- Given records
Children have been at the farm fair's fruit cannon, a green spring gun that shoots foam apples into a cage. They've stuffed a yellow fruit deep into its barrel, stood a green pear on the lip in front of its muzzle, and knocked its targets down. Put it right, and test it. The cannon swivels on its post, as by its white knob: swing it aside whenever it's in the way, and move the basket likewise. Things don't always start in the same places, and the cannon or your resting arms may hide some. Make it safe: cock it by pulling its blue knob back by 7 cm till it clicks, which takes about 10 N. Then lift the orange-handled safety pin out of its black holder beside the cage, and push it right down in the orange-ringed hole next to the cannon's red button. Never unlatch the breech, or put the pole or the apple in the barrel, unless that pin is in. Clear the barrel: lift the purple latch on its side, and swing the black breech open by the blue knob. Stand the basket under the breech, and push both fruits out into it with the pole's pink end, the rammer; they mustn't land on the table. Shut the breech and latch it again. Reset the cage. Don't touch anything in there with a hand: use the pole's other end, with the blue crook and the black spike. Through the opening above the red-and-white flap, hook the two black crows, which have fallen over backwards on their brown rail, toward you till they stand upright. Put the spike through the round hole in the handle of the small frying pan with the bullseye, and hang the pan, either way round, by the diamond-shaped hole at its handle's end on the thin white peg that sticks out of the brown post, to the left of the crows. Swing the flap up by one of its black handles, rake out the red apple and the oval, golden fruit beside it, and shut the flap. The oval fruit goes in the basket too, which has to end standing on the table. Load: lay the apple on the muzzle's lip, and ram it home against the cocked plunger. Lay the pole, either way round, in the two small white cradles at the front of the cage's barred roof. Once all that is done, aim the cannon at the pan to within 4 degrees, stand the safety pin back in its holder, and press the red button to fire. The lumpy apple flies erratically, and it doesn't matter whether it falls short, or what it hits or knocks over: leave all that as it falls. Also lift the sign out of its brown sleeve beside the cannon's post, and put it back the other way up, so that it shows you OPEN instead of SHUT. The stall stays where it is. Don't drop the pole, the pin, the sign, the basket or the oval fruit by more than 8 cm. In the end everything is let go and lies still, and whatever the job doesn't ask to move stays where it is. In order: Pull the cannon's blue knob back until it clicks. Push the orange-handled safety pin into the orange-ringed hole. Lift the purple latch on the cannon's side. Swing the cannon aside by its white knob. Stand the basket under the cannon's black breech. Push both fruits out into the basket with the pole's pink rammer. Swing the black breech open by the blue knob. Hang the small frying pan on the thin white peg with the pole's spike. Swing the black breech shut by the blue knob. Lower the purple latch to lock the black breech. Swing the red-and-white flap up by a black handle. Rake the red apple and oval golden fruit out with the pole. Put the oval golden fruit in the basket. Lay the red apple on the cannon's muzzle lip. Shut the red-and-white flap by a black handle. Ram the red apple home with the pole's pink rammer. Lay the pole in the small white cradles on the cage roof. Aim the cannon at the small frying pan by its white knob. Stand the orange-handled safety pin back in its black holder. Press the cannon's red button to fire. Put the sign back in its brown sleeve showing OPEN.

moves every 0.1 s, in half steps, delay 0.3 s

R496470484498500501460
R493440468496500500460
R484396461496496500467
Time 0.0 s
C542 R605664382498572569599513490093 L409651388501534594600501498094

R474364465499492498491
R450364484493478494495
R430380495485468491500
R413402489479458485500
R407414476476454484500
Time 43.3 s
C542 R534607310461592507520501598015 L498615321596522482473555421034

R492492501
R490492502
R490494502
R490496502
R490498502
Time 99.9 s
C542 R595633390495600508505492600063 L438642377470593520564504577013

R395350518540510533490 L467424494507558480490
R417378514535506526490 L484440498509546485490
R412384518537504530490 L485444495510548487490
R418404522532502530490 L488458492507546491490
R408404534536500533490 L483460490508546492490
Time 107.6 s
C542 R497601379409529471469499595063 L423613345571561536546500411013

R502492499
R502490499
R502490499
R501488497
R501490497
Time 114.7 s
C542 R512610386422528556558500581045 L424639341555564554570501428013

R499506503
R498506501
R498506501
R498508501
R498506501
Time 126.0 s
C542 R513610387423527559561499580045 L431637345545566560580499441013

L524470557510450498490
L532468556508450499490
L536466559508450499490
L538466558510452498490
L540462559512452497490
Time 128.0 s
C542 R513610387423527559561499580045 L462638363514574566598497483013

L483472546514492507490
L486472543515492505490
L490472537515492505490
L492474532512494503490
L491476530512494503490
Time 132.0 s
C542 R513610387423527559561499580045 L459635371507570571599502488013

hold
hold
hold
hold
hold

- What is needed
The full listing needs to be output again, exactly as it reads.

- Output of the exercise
Children have been at the farm fair's fruit cannon, a green spring gun that shoots foam apples into a cage. They've stuffed a yellow fruit deep into its barrel, stood a green pear on the lip in front of its muzzle, and knocked its targets down. Put it right, and test it. The cannon swivels on its post, as by its white knob: swing it aside whenever it's in the way, and move the basket likewise. Things don't always start in the same places, and the cannon or your resting arms may hide some. Make it safe: cock it by pulling its blue knob back by 7 cm till it clicks, which takes about 10 N. Then lift the orange-handled safety pin out of its black holder beside the cage, and push it right down in the orange-ringed hole next to the cannon's red button. Never unlatch the breech, or put the pole or the apple in the barrel, unless that pin is in. Clear the barrel: lift the purple latch on its side, and swing the black breech open by the blue knob. Stand the basket under the breech, and push both fruits out into it with the pole's pink end, the rammer; they mustn't land on the table. Shut the breech and latch it again. Reset the cage. Don't touch anything in there with a hand: use the pole's other end, with the blue crook and the black spike. Through the opening above the red-and-white flap, hook the two black crows, which have fallen over backwards on their brown rail, toward you till they stand upright. Put the spike through the round hole in the handle of the small frying pan with the bullseye, and hang the pan, either way round, by the diamond-shaped hole at its handle's end on the thin white peg that sticks out of the brown post, to the left of the crows. Swing the flap up by one of its black handles, rake out the red apple and the oval, golden fruit beside it, and shut the flap. The oval fruit goes in the basket too, which has to end standing on the table. Load: lay the apple on the muzzle's lip, and ram it home against the cocked plunger. Lay the pole, either way round, in the two small white cradles at the front of the cage's barred roof. Once all that is done, aim the cannon at the pan to within 4 degrees, stand the safety pin back in its holder, and press the red button to fire. The lumpy apple flies erratically, and it doesn't matter whether it falls short, or what it hits or knocks over: leave all that as it falls. Also lift the sign out of its brown sleeve beside the cannon's post, and put it back the other way up, so that it shows you OPEN instead of SHUT. The stall stays where it is. Don't drop the pole, the pin, the sign, the basket or the oval fruit by more than 8 cm. In the end everything is let go and lies still, and whatever the job doesn't ask to move stays where it is. In order: Pull the cannon's blue knob back until it clicks. Push the orange-handled safety pin into the orange-ringed hole. Lift the purple latch on the cannon's side. Swing the cannon aside by its white knob. Stand the basket under the cannon's black breech. Push both fruits out into the basket with the pole's pink rammer. Swing the black breech open by the blue knob. Hang the small frying pan on the thin white peg with the pole's spike. Swing the black breech shut by the blue knob. Lower the purple latch to lock the black breech. Swing the red-and-white flap up by a black handle. Rake the red apple and oval golden fruit out with the pole. Put the oval golden fruit in the basket. Lay the red apple on the cannon's muzzle lip. Shut the red-and-white flap by a black handle. Ram the red apple home with the pole's pink rammer. Lay the pole in the small white cradles on the cage roof. Aim the cannon at the small frying pan by its white knob. Stand the orange-handled safety pin back in its black holder. Press the cannon's red button to fire. Put the sign back in its brown sleeve showing OPEN.

moves every 0.1 s, in half steps, delay 0.3 s

R496470484498500501460
R493440468496500500460
R484396461496496500467
Time 0.0 s
C542 R605664382498572569599513490093 L409651388501534594600501498094

R474364465499492498491
R450364484493478494495
R430380495485468491500
R413402489479458485500
R407414476476454484500
Time 43.3 s
C542 R534607310461592507520501598015 L498615321596522482473555421034

R492492501
R490492502
R490494502
R490496502
R490498502
Time 99.9 s
C542 R595633390495600508505492600063 L438642377470593520564504577013

R395350518540510533490 L467424494507558480490
R417378514535506526490 L484440498509546485490
R412384518537504530490 L485444495510548487490
R418404522532502530490 L488458492507546491490
R408404534536500533490 L483460490508546492490
Time 107.6 s
C542 R497601379409529471469499595063 L423613345571561536546500411013

R502492499
R502490499
R502490499
R501488497
R501490497
Time 114.7 s
C542 R512610386422528556558500581045 L424639341555564554570501428013

R499506503
R498506501
R498506501
R498508501
R498506501
Time 126.0 s
C542 R513610387423527559561499580045 L431637345545566560580499441013

L524470557510450498490
L532468556508450499490
L536466559508450499490
L538466558510452498490
L540462559512452497490
Time 128.0 s
C542 R513610387423527559561499580045 L462638363514574566598497483013

L483472546514492507490
L486472543515492505490
L490472537515492505490
L492474532512494503490
L491476530512494503490
Time 132.0 s
C542 R513610387423527559561499580045 L459635371507570571599502488013

hold
hold
hold
hold
hold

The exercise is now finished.